Publié il y a 4 mois par Vincent L.

BIFFF 2017 : La guerre froide n'aura pas lieu en Russie : Police versus E.T.

Police versus E.T.

Cinquième jour du BIFFF 2017 avec, outre la programmation cinématographique, deux évènements majeur : d'une part la venue du cinéaste Alejandro Amenabar, d'autre part le traditionnel bal des vampires.

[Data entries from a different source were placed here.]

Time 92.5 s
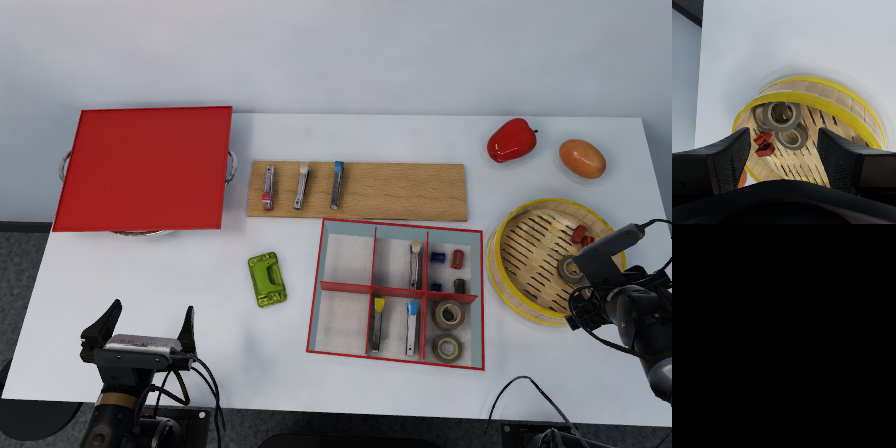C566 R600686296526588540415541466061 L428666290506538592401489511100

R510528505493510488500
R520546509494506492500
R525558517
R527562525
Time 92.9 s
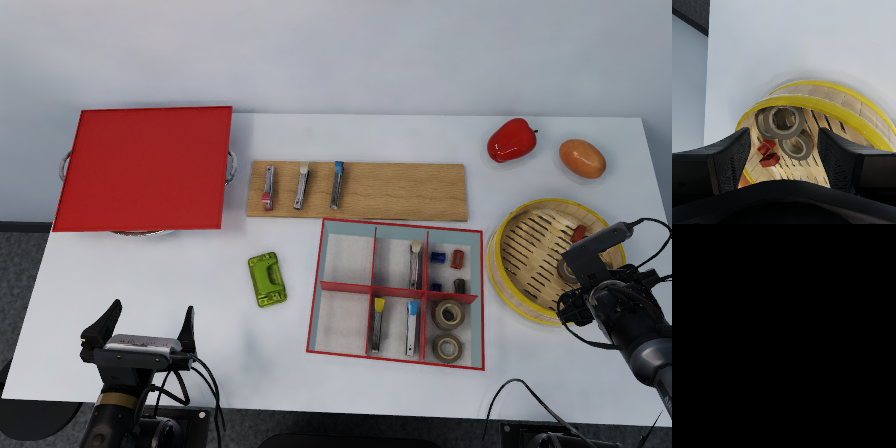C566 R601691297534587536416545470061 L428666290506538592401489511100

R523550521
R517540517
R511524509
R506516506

Amenabar a été fait Chevalier de l'Ordre du Corbeau (comme Park Chan-Wook cette année, et comme nombre de cinéastes majeurs, de Terry Gilliam à Dario Argento en passant par Joe Dante) et s'est livré à l'exercice du Q&A avec le public bruxellois. Le bal des vampires à quant à lui eu lieu à Tour & Taxis, dans les anciens locaux du BIFFF, et a réuni plusieurs centaines de BIFFFeurs maquillés prêt à faire la fête jusqu'au bout de la nuit. Question visionnage, on est resté léger hier avec seulement deux longs-métrages vus.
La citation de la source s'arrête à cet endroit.